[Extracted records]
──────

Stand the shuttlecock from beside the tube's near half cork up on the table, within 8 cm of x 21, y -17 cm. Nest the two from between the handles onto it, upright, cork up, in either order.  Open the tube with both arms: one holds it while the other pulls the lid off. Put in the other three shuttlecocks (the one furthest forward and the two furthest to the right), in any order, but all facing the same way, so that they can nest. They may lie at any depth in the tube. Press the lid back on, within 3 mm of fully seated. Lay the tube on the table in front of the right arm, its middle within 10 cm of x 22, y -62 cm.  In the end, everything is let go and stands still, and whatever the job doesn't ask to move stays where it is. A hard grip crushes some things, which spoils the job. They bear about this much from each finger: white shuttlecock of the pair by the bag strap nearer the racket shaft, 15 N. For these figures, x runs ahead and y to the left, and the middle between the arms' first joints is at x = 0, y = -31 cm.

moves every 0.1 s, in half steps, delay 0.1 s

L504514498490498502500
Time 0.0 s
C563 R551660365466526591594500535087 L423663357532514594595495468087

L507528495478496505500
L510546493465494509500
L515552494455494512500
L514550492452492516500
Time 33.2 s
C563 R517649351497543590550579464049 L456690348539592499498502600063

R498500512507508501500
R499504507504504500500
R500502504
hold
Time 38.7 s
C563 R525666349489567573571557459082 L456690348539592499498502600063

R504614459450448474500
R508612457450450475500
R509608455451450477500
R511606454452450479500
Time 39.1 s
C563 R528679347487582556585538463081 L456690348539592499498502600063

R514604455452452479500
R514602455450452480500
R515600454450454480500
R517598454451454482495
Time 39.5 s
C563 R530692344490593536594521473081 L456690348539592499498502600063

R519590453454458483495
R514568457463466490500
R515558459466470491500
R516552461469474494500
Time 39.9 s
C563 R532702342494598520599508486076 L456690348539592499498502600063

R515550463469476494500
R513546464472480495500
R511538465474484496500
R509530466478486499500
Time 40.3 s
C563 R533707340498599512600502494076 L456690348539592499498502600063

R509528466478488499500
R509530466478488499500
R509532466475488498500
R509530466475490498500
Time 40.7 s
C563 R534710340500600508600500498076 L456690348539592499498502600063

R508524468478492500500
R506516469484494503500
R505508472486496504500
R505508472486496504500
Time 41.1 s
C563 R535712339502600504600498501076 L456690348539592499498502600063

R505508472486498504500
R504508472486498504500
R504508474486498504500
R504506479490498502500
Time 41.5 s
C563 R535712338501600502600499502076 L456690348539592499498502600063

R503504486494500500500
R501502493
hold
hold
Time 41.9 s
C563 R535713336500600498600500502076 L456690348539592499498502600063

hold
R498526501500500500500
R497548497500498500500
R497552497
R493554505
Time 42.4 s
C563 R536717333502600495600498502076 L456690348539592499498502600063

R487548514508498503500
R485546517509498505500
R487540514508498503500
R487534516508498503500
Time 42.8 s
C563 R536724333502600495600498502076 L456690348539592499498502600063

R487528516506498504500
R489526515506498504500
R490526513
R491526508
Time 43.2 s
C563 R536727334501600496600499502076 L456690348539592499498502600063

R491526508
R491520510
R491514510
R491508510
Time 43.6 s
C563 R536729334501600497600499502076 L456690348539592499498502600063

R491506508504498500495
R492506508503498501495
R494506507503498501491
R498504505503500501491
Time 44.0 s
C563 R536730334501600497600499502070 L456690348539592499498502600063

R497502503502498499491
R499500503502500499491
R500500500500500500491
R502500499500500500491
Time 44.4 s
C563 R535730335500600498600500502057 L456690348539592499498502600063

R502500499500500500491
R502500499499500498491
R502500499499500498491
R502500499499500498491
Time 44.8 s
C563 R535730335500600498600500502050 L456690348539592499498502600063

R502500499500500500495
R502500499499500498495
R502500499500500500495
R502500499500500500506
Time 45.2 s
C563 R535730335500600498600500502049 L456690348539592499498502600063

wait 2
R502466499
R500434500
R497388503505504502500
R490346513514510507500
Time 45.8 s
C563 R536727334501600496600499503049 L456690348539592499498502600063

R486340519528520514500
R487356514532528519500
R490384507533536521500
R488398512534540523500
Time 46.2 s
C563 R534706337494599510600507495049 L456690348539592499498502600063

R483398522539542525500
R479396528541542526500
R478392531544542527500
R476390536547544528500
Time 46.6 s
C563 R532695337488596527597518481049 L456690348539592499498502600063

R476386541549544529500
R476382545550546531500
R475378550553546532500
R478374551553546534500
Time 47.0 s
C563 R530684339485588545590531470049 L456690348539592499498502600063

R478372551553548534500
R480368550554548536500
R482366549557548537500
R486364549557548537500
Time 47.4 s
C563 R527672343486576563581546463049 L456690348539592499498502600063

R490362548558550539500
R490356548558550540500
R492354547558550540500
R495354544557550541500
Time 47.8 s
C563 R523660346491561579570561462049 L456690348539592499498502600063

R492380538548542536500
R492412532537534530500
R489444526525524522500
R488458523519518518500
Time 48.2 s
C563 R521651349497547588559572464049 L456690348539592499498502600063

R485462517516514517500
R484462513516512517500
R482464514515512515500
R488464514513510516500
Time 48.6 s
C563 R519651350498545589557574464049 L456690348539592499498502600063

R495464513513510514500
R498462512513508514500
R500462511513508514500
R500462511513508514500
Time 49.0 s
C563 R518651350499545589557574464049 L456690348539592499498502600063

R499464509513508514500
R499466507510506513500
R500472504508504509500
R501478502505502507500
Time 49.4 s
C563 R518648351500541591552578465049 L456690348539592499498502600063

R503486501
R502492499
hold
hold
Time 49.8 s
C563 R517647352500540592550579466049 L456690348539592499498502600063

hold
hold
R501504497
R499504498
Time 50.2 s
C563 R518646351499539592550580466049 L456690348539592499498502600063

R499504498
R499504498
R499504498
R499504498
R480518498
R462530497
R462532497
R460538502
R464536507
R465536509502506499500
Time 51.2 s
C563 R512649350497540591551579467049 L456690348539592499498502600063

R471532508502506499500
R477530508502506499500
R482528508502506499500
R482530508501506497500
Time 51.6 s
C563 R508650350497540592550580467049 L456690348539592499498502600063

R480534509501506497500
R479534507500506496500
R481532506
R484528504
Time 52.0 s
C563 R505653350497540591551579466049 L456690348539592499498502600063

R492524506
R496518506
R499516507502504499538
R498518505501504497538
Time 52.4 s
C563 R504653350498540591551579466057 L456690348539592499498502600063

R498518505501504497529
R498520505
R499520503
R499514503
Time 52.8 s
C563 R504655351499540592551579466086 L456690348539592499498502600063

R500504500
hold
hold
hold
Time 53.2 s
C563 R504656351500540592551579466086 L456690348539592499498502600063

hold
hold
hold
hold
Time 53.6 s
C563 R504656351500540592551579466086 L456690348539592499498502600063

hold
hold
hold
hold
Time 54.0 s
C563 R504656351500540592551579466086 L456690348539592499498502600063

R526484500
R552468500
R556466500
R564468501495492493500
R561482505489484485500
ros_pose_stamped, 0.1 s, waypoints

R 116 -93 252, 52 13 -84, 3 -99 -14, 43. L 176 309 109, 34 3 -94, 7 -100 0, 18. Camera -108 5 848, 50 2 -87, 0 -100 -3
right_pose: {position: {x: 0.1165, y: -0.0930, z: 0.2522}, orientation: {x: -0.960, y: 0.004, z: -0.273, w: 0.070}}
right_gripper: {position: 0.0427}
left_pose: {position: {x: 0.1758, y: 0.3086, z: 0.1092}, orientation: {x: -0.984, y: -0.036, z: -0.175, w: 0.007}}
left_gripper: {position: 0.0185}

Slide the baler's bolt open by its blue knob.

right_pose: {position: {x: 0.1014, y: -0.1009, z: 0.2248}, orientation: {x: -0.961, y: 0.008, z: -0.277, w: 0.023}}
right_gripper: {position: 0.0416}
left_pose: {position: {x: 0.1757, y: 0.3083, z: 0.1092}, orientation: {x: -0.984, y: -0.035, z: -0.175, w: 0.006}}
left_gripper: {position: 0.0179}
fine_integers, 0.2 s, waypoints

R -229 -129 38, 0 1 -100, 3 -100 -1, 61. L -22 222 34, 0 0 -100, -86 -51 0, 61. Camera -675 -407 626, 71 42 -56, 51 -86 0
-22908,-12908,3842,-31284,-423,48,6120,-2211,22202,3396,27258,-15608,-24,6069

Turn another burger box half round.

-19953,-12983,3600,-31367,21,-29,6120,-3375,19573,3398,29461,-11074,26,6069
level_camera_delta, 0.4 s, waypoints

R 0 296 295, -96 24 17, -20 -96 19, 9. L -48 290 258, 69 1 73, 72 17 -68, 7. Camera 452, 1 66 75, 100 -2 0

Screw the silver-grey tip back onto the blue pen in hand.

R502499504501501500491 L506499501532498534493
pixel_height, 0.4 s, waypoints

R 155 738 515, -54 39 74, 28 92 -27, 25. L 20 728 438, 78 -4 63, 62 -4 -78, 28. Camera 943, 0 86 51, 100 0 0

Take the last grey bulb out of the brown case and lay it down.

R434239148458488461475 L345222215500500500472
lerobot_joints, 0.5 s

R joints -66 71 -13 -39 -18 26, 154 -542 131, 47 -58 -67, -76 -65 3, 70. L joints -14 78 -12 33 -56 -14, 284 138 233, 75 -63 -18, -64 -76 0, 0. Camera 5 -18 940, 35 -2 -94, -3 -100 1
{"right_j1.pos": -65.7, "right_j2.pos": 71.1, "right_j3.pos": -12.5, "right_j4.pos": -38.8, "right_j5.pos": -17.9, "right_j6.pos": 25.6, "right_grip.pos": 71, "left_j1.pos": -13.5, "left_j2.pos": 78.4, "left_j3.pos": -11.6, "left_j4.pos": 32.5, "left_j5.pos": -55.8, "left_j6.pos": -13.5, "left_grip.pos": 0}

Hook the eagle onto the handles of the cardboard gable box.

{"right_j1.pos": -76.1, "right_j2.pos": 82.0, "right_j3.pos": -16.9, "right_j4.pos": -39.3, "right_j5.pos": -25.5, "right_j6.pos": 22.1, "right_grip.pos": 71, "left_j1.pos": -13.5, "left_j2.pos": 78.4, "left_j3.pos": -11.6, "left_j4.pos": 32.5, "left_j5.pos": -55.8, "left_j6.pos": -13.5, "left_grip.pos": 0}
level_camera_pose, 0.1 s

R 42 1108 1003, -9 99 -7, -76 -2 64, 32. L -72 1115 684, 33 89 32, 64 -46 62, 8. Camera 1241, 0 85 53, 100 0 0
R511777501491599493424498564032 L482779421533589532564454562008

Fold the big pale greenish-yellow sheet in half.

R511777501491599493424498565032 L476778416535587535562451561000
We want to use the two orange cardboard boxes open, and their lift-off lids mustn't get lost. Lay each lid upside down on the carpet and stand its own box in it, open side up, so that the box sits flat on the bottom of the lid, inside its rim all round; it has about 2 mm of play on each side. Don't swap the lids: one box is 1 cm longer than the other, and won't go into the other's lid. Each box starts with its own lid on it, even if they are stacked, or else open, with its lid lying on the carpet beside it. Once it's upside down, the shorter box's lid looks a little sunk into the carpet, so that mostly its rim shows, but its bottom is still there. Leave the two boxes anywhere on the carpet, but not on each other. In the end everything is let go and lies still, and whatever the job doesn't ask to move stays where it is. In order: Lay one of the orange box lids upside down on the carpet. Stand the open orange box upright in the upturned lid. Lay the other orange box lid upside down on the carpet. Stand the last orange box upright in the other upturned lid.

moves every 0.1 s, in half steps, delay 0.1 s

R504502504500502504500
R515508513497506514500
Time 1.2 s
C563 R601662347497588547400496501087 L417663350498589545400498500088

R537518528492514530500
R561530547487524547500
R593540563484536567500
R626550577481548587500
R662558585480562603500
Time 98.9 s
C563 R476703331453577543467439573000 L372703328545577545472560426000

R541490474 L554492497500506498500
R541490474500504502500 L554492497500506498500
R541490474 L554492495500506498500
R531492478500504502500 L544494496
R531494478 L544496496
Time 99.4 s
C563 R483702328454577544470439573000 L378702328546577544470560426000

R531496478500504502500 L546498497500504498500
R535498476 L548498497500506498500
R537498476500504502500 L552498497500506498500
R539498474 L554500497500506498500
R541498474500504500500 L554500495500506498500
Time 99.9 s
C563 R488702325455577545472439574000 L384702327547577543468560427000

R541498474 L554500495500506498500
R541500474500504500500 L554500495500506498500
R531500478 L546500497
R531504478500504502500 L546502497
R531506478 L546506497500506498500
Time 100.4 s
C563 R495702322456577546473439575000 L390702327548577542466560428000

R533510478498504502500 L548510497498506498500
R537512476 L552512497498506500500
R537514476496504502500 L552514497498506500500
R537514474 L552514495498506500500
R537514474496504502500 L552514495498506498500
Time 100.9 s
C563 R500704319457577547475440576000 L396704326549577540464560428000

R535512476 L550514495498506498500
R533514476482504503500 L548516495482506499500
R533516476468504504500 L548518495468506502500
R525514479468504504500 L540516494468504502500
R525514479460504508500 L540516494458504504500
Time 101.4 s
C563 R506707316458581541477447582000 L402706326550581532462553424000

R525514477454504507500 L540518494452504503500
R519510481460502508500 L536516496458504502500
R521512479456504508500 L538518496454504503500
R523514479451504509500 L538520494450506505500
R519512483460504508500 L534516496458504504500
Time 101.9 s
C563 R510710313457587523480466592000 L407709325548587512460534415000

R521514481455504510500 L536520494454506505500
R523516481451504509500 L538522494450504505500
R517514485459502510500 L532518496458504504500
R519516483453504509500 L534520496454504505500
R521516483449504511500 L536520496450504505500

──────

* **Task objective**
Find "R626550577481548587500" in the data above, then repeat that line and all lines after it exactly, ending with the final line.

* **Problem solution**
R626550577481548587500
R662558585480562603500
Time 98.9 s
C563 R476703331453577543467439573000 L372703328545577545472560426000

R541490474 L554492497500506498500
R541490474500504502500 L554492497500506498500
R541490474 L554492495500506498500
R531492478500504502500 L544494496
R531494478 L544496496
Time 99.4 s
C563 R483702328454577544470439573000 L378702328546577544470560426000

R531496478500504502500 L546498497500504498500
R535498476 L548498497500506498500
R537498476500504502500 L552498497500506498500
R539498474 L554500497500506498500
R541498474500504500500 L554500495500506498500
Time 99.9 s
C563 R488702325455577545472439574000 L384702327547577543468560427000

R541498474 L554500495500506498500
R541500474500504500500 L554500495500506498500
R531500478 L546500497
R531504478500504502500 L546502497
R531506478 L546506497500506498500
Time 100.4 s
C563 R495702322456577546473439575000 L390702327548577542466560428000

R533510478498504502500 L548510497498506498500
R537512476 L552512497498506500500
R537514476496504502500 L552514497498506500500
R537514474 L552514495498506500500
R537514474496504502500 L552514495498506498500
Time 100.9 s
C563 R500704319457577547475440576000 L396704326549577540464560428000

R535512476 L550514495498506498500
R533514476482504503500 L548516495482506499500
R533516476468504504500 L548518495468506502500
R525514479468504504500 L540516494468504502500
R525514479460504508500 L540516494458504504500
Time 101.4 s
C563 R506707316458581541477447582000 L402706326550581532462553424000

R525514477454504507500 L540518494452504503500
R519510481460502508500 L536516496458504502500
R521512479456504508500 L538518496454504503500
R523514479451504509500 L538520494450506505500
R519512483460504508500 L534516496458504504500
Time 101.9 s
C563 R510710313457587523480466592000 L407709325548587512460534415000

R521514481455504510500 L536520494454506505500
R523516481451504509500 L538522494450504505500
R517514485459502510500 L532518496458504504500
R519516483453504509500 L534520496454504505500
R521516483449504511500 L536520496450504505500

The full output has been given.